Clams / Bivalves 

digital painting 2024/2025

 

academic education, Tech.Univ. Bergakademie Freiberg

see an extant representative  /  compare with brachiopods

 

Bivalvia clam mussel mollusc fossil

 

The disparity of bivalves is remarkable, most extreme in worm-like forms with relatively small shells. This basic bauplan is characteristic of all subgroups, but varies considerably. Unlike brachiopods, which have upper and lower shells, mussels have a right and left valve. However, this symmetry is often not maintained, but tilted into a functional upper and lower shell.

On the left-hand side, symmetrical forms can be seen, i.e. the shell parts are mirror-inverted except for their hinge area. At the top are specimens of Bositra (formerly assigned to Posidonia) from the Early Jurassic period, which were able to attach to flotsam with byssus threads and filter in near-surface waters. 

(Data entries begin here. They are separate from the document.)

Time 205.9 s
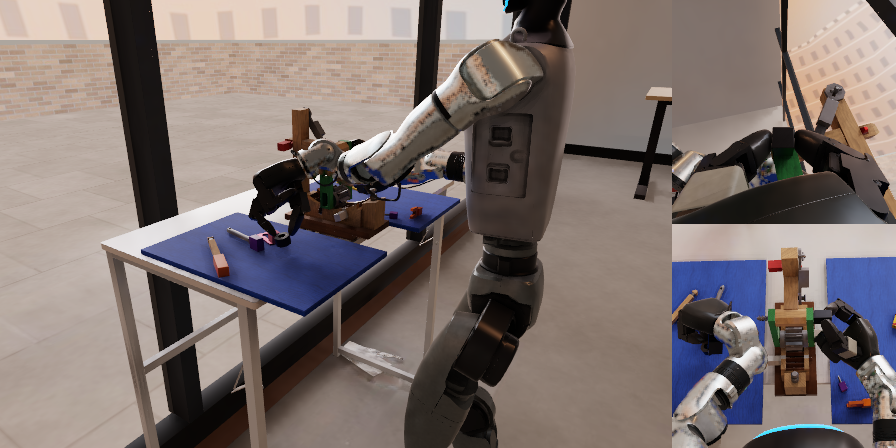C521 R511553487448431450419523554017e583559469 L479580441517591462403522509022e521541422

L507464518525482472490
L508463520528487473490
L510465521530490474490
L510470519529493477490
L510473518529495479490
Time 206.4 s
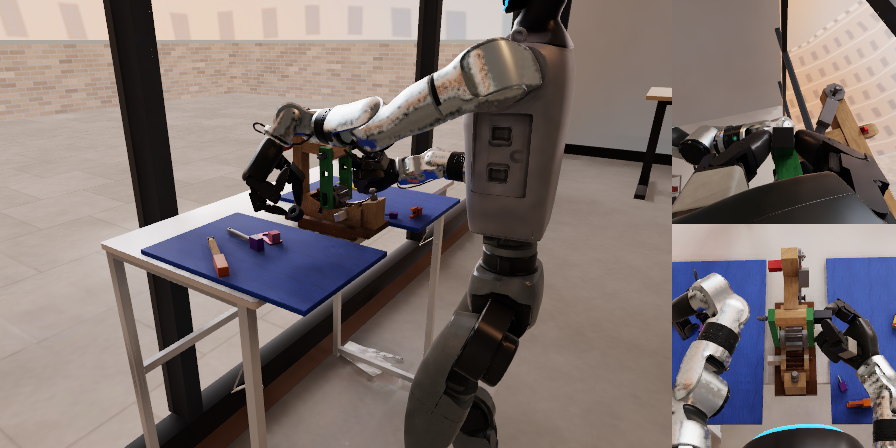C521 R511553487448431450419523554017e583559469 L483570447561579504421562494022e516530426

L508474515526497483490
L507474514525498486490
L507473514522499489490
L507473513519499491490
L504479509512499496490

Two trigoniids, Trigonia and Myophoria, can be seen in the centre of the image. The heavily sculptured Trigonia resembles the only extant genus Neotrigonia and was able to burrow by pulling its body into the seabed with powerful movements of its muscular foot. The asymmetrical profile of the thick shell ribs acts as a barrier, allowing movement in only one direction to prevent it from sliding back during the next pulsation of the foot. In Myophoria from the Triassic, the foot is shown retracted, while the funnel for water exchange is shown extended.

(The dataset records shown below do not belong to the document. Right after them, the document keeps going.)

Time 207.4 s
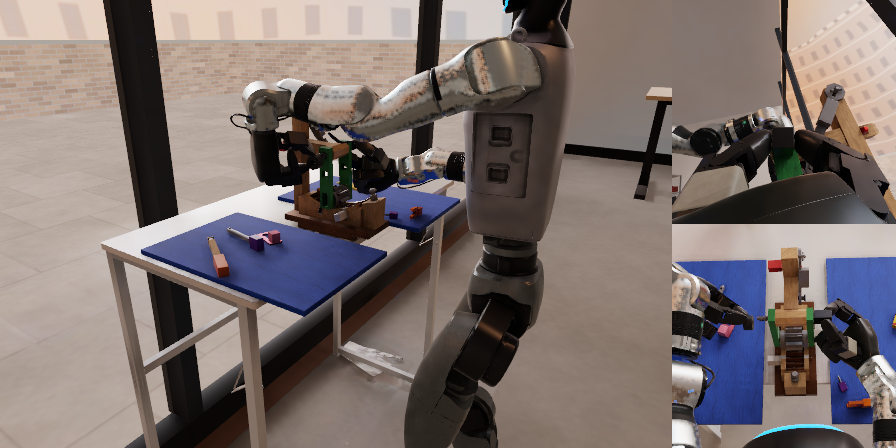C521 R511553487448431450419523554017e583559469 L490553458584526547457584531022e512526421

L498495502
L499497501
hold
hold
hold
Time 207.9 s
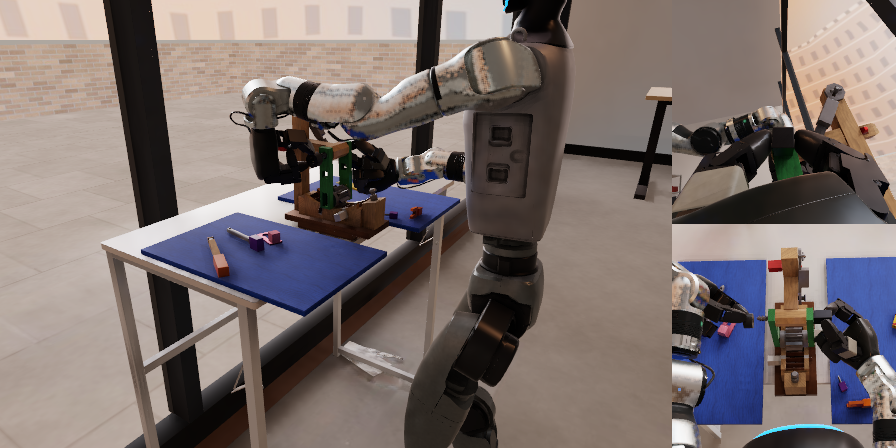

Inoceramus on the bottom left could grow to enormous sizes, ranging from decimetres to metres! It can be assumed that some of the many Cretaceous species were half buried in the sea floor. Others, as shown here, probably stood mostly exposed in the water. They were able to anchor themselves in soft, loose-grained substrates with hardening byssus threads.

On the right-hand side are bivalves that have effectively reversed the right-left symmetry into an up and down. In today's oysters, this is achieved simply by growing with the left shell on the hard substrate, so that one side is shaped down to the smallest detail even without genetic control. Some oysters lived in soft substrates and can be reconstructed differently. At the top and centre of the image are the gryphaeid oysters Gryphaea (Jurassic & Cretaceous) and Pycnodonte (Cretaceous to Pleistocene), one with a wide lip interpreted as a lying aperture, the other with a steep opening.

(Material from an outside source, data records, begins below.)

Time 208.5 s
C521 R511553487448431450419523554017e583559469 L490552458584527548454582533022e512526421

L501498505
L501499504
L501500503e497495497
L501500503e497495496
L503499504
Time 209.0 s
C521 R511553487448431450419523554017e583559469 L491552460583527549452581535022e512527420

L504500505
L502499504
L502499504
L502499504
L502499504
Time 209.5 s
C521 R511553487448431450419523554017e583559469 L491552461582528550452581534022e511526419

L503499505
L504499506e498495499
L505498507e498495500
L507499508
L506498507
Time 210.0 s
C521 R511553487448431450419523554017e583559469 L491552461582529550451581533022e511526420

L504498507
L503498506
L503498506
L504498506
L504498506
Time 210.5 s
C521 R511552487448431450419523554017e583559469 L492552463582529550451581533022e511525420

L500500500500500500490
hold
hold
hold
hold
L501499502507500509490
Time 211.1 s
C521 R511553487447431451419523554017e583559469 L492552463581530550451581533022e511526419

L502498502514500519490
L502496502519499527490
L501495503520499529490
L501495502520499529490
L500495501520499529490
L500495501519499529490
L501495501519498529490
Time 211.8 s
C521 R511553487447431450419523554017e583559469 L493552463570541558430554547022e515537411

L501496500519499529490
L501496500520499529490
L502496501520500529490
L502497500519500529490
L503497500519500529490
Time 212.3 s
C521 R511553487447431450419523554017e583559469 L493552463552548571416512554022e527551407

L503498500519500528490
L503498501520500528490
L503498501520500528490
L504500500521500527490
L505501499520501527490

Finally, at the bottom right, there are a few rudists, those now completely extinct bivalves that require quite a bit of imagination to believe their classification. There were even rudists that formed colonies in long tubes, forming gigantic reefs (at university, they were referred to as ‘spaghetti reefs,’ but I couldn't find this term online). The best known are these solitary rudists Hippurites. The right shell was excessively enlarged and raised like a cup, while the left shell acted as a lid and was connected to the sculpted side of the lower part by the hinge. 

Thus, despite all the variation in clams and its kin, a basic structure remained recognisable. Most species of this very important group also share a relatively to completely sessile lifestyle as filter feeders.